Ce qui me dérange le plus dans le monde du foot, c’est le côté passionnel qui pousse à prendre des décisions incompréhensibles. Il y a des gens extrêmement réfléchis, pondérés dans la vie de tous les jours, mais qui perdent complètement le sens des réalités dès qu’ils se trempent dans le football. Ils oublient les principes fondamentaux et dérapent. Parce qu’ils se laissent entraîner par leurs émotions. Ce n’est pas un hasard si les clubs qui durent sont ceux où on trouve des dirigeants qui ont un sens critique, un pouvoir d’analyse et de réflexion. Et surtout la faculté de déléguer. J’ai assisté à des situations incroyables. Tout le monde a toujours souligné la générosité de Gérald Blaton à Seraing. Mais qu’a-t-on fait de tous ses millions? Comment a-t-on géré cela? On peut se poser beaucoup de questions. Aujourd’hui, on voit la même chose à Malines avec Willy Van den Wijngaert, qui a aussi oublié un tas de choses essentielles dès qu’il est arrivé dans le football. Comment peut-on se tromper à ce point-là quand on est aussi intelligent dans ses affaires?

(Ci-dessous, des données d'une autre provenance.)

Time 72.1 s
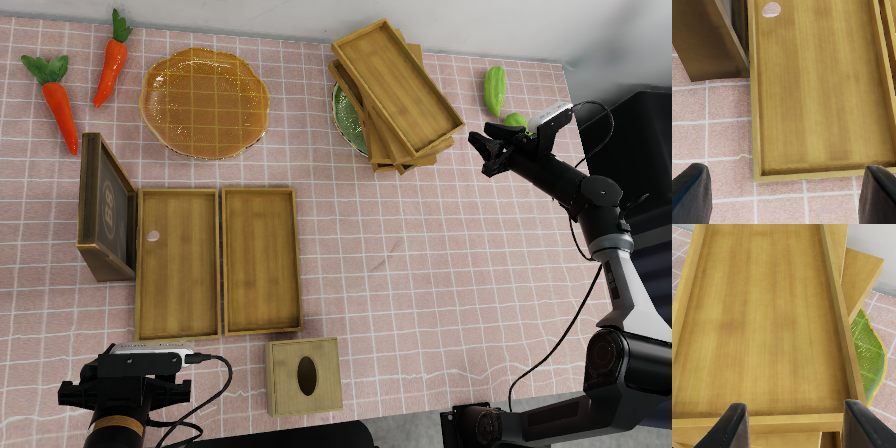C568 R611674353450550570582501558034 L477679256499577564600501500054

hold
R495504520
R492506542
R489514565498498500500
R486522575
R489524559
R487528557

Je ne reconnais plus le football de mes débuts. éa n’a plus rien à voir, ce n’est plus le même monde. L’égoïsme est apparu, le respect a disparu. Le foot est finalement à l’image de la vie. C’est la responsabilité de tout un système. Je suis frappé par tous les joueurs français que j’entraîne. Ils sont passés par des centres de formation et ça se voit comme le nez au milieu du visage. Ils en sont sortis avec une vraie éducation. Un Français de 18 ans est automatiquement supérieur à un Belge du même âge au niveau de la mentalité. Je n’aime pas jouer au vieux nostalgique, mais quand je repense à l’éducation que j’ai reçue au Standard, c’était le jour et la nuit par rapport à ce qu’on voit aujourd’hui. J’ai été formé avec Preud’homme, Plessers et Vandersmissen notamment. Nous avons été drillés. A l’époque, les parents pouvaient à la limite se passer d’éduquer leur enfant s’il était affilié dans un grand club, parce que les formateurs s’occupaient de tout. Au Standard, nous avions Maurice Lempereur. Eduquer des gosses à la dure, il savait ce que ça voulait dire. Après cela, j’ai eu Yves Baré et Georges Heylens. C’étaient aussi des champions en matière d’éducation. Aujourd’hui, on est beaucoup trop souple, gentil et tolérant avec les jeunes ».

« La spontanéité est un vrai danger »

« Je ne suis plus le même entraîneur qu’il y a quelques années. L’expérience et la compréhension du métier m’ont permis d’évoluer. Je suis devenu beaucoup plus calme. Quand je revois des cassettes de ma première saison en D1, avec La Louvière, je rigole. J’étais nerveux comme une puce pendant les gros matches. Je m’excitais sans arrêt sur le banc. J’observe tous les entraîneurs et je constate qu’ils subissent en général la même évolution que moi. Je me souviens de la première année de Gerets, à Liège. Il lui arrivait de quitter son banc comme une tornade et de sauter au-dessus des panneaux publicitaires. Il aurait bien fait des tours de piste! Lui aussi s’est calmé entre-temps. Nous apprenons tous à mieux gérer nos attitudes. L’exemple parfait, le plus zen, c’est sans doute Del Bosque. Mais bon, tout est tellement plus facile quand on entraîne le Real… Sollied, lui aussi, est toujours d’un calme olympien. Mais il est à la tête de la meilleure équipe du championnat. La qualité de son groupe est un gage de sérénité. Mettez Sollied à Charleroi et vous verrez un homme autrement plus nerveux. Il faut toujours analyser le comportement d’un coach par rapport aux joueurs dont il dispose.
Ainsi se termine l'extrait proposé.